Great Business at a Great Price: I'm Buying Now
This article is part of ourRising Star Portfolios series.
It's time for another buy for my real-money Rising Star portfolio. I'm more excited about this purchase than any since lululemon athletica (NAS: LULU) , which has recently doubled for me -- and you, if you've been following along.
So, hop in and take a ride as I explain what has me all revved up about Zipcar (NAS: ZIP) .
Zipcar provides a car-sharing service in 17 cities and 250 college campuses across North America, the U.K., and Spain. Its 670,000 members simply reserve the car they want online or with their smartphone, open the car with their Zipcard, and take off. Gas, insurance, and 180 miles per day are included in any of the several membership plans. The company claims its members save an average of $7,000 per year over the costs of owning a car.

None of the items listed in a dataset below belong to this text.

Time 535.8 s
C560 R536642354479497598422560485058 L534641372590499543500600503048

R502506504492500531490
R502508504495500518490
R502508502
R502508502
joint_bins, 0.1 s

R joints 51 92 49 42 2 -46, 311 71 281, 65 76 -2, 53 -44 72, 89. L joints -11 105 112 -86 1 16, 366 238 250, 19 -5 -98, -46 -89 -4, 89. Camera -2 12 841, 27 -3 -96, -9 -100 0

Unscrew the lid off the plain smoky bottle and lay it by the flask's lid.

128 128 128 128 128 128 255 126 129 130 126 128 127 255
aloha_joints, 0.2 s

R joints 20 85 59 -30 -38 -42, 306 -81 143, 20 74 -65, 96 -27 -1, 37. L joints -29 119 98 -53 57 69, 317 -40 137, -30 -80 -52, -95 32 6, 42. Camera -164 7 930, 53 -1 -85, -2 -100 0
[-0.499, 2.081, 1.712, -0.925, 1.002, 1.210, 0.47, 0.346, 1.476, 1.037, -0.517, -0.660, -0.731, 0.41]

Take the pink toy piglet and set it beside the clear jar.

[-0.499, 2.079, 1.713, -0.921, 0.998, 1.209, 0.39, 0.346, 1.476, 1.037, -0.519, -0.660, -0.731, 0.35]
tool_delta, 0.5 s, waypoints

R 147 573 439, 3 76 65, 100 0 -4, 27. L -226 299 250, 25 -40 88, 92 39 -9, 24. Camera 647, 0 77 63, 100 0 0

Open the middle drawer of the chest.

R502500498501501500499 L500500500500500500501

Zipcar is the top dog and first mover in an important and emerging industry -- and believe me, the industry is very young and has lots of room to grow. Even though the company has a strong presence in major cities, the upside is surprising. Think in terms of tens: Management says 10 million drivers live within a 10-minute walk of a Zipcar vehicle. The company is growing even in mature markets at about 22% per year. And that's in existing markets. New cities and international markets bring even more potential.
Million Dollar Portfolio advisor David Meier has commented that Zipcar's membership model and on-demand services make it like one part Costco (NAS: COST) and one part Netflix (NAS: NFLX) . Costco members pay a yearly membership fee, and because of that they're sure to take regular advantage of the low-cost retailer. Netflix's model works well because members are engaged in a massive sharing program -- in its case, it collects repeating revenue on DVDs and digital streaming.
Is the drawbridge up or down?
One question I've heard a lot involves Zipcar's competition. How can such a young and small ($570 million market cap) company fend off big names like Ford, General Motors, and Hertz?
I definitely see a moat around the business. For starters, the company has, by far, the largest installed base of users. It has nailed down many of the best locations and parking spots in its existing markets. These things alone create a barrier to entry.
Technology is also a huge plus. The data it collects from users is very valuable and leads to management having the right cars in the right places in order to properly play the demand for a given area, thus increasing revenue per vehicle per day. The data also helps in pricing and creating new products or ideas.
What comes with all of this is a lead in mindshare, user experience, and thus branding. The company calls its members "Zipsters." If its members actually begin calling themselves that, it would mark, as far as I know, only the second company to have its users refer to themselves by the company name. (And, Fools, I hope you know the first.)
The perfect company would be able to grow indefinitely without pesky competitors attempting to steal market share and erode margins. As you know, there is no perfect company. Hertz, Enterprise, and U-Haul already have branded car-sharing services. The aforementioned big automakers are a threat to jump in at any time.
This is obviously a very capital-intensive business, and these deep-pocketed companies have an advantage and flexibility that Zipcar does not. Still, it's comforting that CEO Scott Griffith says one major rental car competitor is starting to pull back because it's not seeing the business it expected.
What's more, Ford has so far chosen to partner with, rather than compete with, Zipcar by providing vehicles on college campuses.
The next Home Depot
Zipcar showed up on my Next Home Depot screen, which is designed to find negative-free-cash-flow companies with a chance to explode like Home Depot (NYS: HD) did in 1985 -- gaining 1,500% over the next 16 years while exhibiting negative free cash flow all along the way.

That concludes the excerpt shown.